Los españoles, en cambio, somos otro mundo. El otro día tuve yo un
contacto personal con uno de los temas que más nos preocupan en estos
momentos, cruciales en la historia del planeta. Estaba en una tienda
comprándome un pañuelo, cuando el chaval que me atendía se lanzó a una
disertación sobre la fragilidad de los sentimientos y lo mutable de la
condición humana. La otra dependienta le acusa de inmadurez amorosa y de
ignorante total en asuntos del corazón, y mientras ellos se enzarzan, yo
revuelvo discretamente en las camisetas, intentando que me trague la
tierra. Y héte aquí que él mira a su alrededor buscando apoyo y ¿a
quién encuentra? Efectivamente: a mí, que no tengo más remedio que
contar qué me parece lo de Israel y Silvia.

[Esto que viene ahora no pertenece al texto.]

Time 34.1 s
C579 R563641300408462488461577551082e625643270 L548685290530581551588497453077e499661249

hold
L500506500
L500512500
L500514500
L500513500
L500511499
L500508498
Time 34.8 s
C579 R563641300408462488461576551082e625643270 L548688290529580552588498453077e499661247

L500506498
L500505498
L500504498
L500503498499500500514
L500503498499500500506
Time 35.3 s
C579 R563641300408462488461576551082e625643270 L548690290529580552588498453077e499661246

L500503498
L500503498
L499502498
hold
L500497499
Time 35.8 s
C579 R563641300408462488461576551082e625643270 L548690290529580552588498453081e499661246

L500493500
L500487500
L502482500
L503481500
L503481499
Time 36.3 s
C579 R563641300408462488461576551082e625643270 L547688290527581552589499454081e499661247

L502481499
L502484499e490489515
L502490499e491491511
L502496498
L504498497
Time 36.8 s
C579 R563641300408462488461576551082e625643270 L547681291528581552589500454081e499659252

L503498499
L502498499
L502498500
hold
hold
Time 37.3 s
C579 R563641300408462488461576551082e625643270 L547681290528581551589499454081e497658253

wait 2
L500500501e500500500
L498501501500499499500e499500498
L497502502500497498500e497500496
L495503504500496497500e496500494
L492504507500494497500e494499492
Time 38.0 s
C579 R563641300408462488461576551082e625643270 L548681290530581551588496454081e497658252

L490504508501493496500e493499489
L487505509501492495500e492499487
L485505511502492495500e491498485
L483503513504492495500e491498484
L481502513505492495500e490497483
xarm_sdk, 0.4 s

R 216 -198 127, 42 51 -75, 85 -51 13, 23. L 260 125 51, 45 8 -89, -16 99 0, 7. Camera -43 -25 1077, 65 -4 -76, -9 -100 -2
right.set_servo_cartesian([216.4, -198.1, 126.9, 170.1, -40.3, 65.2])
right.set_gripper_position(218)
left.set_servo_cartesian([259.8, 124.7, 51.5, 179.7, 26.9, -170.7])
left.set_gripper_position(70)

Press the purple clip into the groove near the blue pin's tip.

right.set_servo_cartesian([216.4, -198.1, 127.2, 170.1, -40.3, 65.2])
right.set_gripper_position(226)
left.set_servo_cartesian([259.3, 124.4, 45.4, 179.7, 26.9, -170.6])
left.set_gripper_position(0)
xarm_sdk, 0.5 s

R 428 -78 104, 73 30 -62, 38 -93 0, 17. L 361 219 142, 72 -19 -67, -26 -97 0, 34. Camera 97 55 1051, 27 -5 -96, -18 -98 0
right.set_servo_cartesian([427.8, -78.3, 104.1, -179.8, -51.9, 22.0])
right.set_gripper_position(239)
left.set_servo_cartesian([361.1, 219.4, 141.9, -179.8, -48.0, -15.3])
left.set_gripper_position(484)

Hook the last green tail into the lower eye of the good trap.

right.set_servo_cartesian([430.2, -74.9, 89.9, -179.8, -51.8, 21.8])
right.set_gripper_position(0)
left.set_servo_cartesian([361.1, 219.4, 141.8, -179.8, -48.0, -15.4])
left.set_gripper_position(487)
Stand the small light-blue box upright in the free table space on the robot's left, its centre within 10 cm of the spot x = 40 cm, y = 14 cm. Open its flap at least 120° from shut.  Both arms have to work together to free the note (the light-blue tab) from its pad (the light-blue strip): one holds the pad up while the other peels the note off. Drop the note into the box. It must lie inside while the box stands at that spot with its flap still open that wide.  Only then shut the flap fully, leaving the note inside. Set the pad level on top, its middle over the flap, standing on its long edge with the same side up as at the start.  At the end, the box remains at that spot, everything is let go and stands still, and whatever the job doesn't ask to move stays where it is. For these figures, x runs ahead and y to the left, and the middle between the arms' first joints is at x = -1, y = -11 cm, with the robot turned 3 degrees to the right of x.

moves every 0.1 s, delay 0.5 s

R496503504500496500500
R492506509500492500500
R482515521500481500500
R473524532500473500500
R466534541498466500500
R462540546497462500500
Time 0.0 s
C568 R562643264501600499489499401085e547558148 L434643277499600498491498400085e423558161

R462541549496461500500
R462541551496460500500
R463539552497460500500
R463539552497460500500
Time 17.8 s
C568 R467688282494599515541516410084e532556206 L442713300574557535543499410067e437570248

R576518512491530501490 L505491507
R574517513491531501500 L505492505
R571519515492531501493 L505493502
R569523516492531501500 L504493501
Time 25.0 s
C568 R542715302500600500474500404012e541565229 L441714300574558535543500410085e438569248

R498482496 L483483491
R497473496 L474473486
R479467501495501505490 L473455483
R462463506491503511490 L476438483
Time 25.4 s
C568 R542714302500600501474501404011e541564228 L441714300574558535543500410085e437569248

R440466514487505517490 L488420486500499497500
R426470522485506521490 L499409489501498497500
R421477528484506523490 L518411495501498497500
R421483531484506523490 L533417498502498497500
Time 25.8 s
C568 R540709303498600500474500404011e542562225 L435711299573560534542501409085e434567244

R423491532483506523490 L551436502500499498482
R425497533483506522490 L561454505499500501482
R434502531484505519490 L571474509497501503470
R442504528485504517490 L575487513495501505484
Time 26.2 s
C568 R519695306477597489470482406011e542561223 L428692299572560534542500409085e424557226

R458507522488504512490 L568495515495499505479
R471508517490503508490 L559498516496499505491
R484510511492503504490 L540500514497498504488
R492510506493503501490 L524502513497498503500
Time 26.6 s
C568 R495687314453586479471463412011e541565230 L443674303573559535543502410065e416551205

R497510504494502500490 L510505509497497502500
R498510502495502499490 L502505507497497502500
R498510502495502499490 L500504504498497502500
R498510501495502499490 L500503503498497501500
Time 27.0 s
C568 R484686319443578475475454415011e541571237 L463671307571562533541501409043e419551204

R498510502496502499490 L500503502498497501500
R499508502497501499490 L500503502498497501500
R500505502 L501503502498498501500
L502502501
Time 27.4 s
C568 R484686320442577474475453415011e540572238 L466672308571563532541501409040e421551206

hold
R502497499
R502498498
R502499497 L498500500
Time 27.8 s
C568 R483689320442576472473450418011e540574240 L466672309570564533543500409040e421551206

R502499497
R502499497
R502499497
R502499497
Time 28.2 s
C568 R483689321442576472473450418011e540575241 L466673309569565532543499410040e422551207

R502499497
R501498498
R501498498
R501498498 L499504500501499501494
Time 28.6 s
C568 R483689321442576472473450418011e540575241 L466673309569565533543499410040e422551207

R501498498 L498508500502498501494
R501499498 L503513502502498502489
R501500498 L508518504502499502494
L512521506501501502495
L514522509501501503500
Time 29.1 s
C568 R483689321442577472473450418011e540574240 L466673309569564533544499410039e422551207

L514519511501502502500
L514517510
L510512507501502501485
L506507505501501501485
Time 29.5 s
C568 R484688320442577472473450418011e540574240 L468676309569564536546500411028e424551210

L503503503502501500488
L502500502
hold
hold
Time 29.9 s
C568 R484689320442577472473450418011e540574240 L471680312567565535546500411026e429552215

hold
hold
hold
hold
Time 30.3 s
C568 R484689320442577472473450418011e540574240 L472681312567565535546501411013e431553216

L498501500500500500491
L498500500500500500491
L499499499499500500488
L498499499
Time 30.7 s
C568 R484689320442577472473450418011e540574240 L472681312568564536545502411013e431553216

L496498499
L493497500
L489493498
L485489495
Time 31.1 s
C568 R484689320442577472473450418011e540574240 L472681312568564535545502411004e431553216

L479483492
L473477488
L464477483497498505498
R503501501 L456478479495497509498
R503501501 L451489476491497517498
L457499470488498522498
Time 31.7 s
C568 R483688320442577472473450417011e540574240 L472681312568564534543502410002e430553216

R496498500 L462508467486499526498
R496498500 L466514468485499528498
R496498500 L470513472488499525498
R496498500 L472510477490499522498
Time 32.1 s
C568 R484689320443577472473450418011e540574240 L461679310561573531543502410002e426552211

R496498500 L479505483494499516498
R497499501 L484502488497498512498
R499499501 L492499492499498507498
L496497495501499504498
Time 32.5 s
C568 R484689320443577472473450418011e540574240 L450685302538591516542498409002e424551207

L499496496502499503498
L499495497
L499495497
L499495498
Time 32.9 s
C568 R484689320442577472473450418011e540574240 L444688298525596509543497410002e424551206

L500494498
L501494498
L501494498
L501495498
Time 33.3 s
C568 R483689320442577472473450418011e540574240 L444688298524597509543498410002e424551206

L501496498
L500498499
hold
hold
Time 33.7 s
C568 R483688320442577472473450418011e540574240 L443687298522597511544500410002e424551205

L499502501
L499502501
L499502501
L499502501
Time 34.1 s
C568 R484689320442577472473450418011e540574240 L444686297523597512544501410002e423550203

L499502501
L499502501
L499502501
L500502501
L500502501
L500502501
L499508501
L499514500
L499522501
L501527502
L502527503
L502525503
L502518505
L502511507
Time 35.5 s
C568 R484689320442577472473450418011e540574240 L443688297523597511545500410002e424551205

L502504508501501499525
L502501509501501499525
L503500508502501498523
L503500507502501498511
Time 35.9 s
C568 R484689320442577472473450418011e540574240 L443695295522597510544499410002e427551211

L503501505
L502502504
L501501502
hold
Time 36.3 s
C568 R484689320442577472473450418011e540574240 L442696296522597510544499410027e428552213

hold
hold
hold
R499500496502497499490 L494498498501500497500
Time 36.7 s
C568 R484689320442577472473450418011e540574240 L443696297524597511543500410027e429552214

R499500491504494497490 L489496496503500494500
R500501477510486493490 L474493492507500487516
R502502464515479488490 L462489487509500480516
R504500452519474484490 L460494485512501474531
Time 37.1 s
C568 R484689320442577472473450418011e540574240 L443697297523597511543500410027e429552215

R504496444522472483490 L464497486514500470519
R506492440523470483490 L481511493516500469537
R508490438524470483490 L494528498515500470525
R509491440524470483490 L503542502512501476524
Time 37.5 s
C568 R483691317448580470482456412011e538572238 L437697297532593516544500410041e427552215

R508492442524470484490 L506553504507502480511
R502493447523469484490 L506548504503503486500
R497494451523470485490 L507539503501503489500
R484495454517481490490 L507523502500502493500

Estoy, por supuesto, hablando del Gran Hermano, el último engendro
televisivo. Y absténganse pedantes y culturetas, por favor, porque todos
sabemos que el 99% de los españoles lo han visto al menos una vez. Pero
para esa inmensa minoría que ha logrado la hazaña de no enterarse de lo
que se cuece, voy a hacer una pequeña parada en mi línea argumental y
explicar de qué se trata el invento en un párrafo.
Dedicado a ellos, con toda mi admiración, allá voy: érase una vez un
programa de televisión en el que escogieron a diez personas y las
encerraron por tres meses en una casa llena de cámaras. Y como no tenían
libros, ni tele, ni juegos de mesa, ni nada para entretenerse, les
quedaban dos opciones: enamorarse o pelearse. Y así va. Gana veinte kilos
el que mejor le caiga al público y consiga llegar vivo al final del
programa (si se matan los unos a los otros, también vende).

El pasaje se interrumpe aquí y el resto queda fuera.